On Wednesday, 3 January 2018 08:06:38 CET Nikolay Ivanets wrote:
>From IRC channel:
<StenaviN> Can someone confirm cat/test-virt-tail.sh works in 'master'?
<StenaviN> I get
https://pastebin.com/GBkg7Vtw
<rwmjones> StenaviN: yes it works for me; the error is not very helpful,
you'll need to set LIBGUESTFS_DEBUG=1 LIBGUESTFS_TRACE=1
<StenaviN>
https://pastebin.com/yABgCHwV
<rwmjones> I think the error is:
<rwmjones> libguestfs: trace: statns "/tail"
<rwmjones> guestfsd: => mount_options (0x4a) took 0.00 secs
<rwmjones> guestfsd: <= statns (0x1a5) request length 52 bytes
<rwmjones> [ 0.930738] EXT2-fs (sda1): error: ext2_lookup: deleted inode
referenced: 12
<rwmjones> guestfsd: error: /tail: Input/output error
<rwmjones> but I don't know exactly why
<StenaviN> Yes, I see. Trying to figure out...
<rwmjones> actually no, that's not the problem
<rwmjones> for some reason two instances of ‘guestfish --remote exit’ run
at the same time, but according to the test script only one should run
<rwmjones> notice how the cleanup() function is called twice
<rwmjones> afaik that should never happen
<StenaviN> and I saw two qemu/guestfish processes running. Continue
investigating...
And here is what I found:
Second copy of 'guestfish --listen' process is a child "recovery
process" (
https://github.com/libguestfs/libguestfs/blob/master/lib/launch-direct.c#...)
and that is OK.
'cleanup' was called twice because:
1. call to virt-tail returns non-zero exit code (due to Input/Output error.
About this later.) and we trap ERR signal which cause to run 'cleanup' once
2. in 'cleanup' we do 'exit $statuscode' and we trap EXIT and
'cleanup' is
called once again
It might look confusing but not end of the life.
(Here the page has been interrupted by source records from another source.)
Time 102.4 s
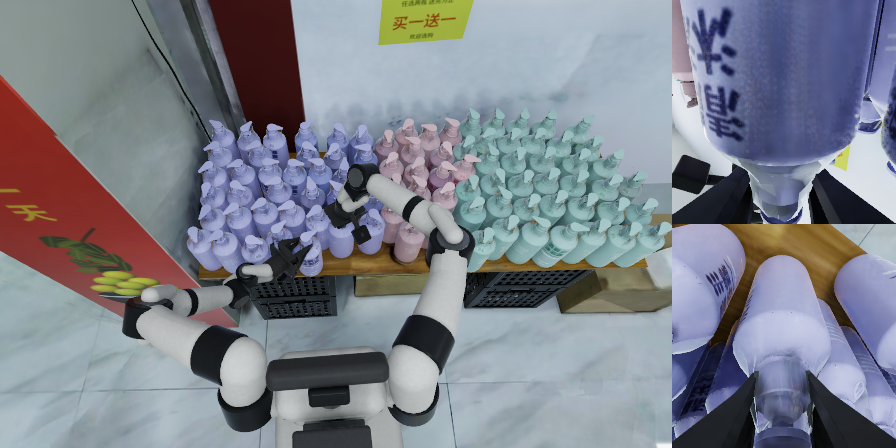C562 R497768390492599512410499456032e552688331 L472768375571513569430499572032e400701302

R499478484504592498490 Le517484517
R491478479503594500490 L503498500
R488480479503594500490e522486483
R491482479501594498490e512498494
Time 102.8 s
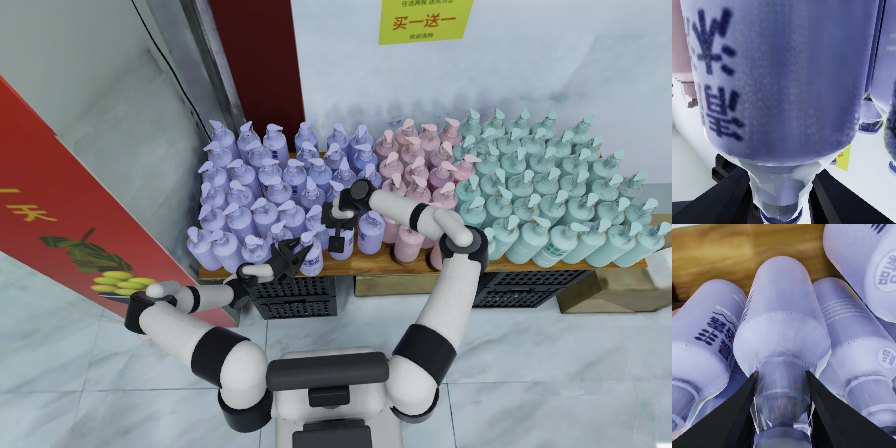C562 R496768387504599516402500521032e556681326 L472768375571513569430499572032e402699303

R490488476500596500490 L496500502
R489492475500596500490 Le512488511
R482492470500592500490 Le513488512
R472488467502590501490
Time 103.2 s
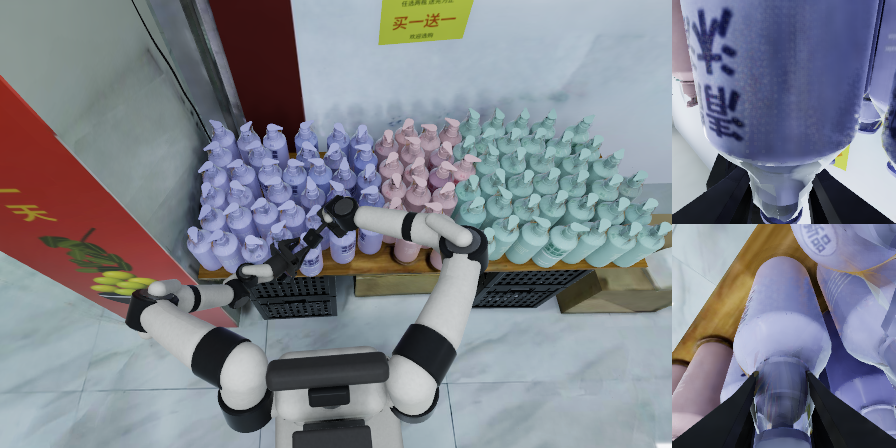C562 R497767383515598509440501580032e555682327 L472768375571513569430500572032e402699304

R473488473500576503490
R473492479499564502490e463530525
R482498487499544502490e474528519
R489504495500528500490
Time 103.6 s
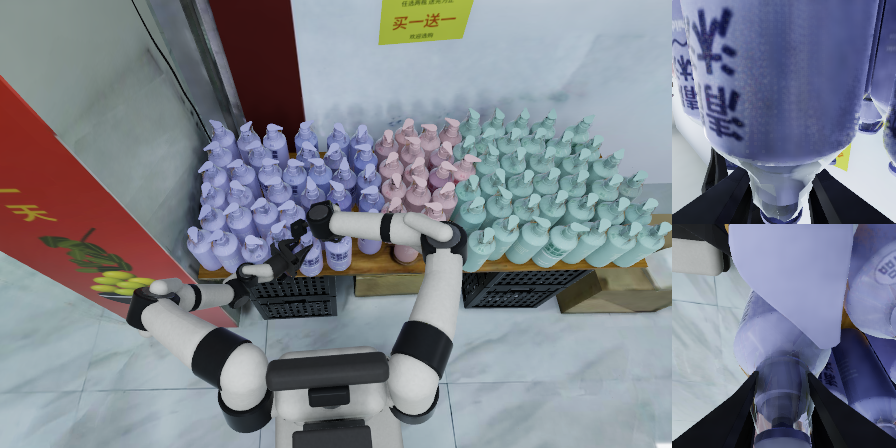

At least there is an
explanation if I didn't miss something.
Now about failing test case with virt-tail.
Jumping ahead, adding extra 'guestfish --remote sync' after 'guestfish
--remote rm /tail' in 'cat/test-virt-tail.sh' fixes the test case.
virt-tail re-creates overlay image each time it trying to access the file
and calls guestfs_statns for the file(s) it watching.
guestfs_statns in turn returns NULL indicating an error with exit code EIO
instead of ENOENT: 'EXT2-fs (sda1): error: ext2_lookup: deleted inode
referenced: 12'. (see pastebin posted in discussion above).
So I suspect that changes on original disk made through 'guestfish --remote
rm /tail' call were not fully flushed which confirms by proposed patch.
It is hard to explain why it works on your system but it might be because
of number of factors:
1. Different QEMU caching policy
2. Different caching policy of underlying OS/filesytem
3. etc.
I agree with your investigation (which is good, thanks for doing it).
Indeed, other changes done via `guestfish --remote` in that tests are
flushed via a 'sync' command, so it makes sense for the 'rm /tail' one
to be flushed in a similar way.
Can you please write a bit more details in the commit message itself,
so it is easier to check/inspect later on why the change was done?
Thanks,
--
Pino Toscano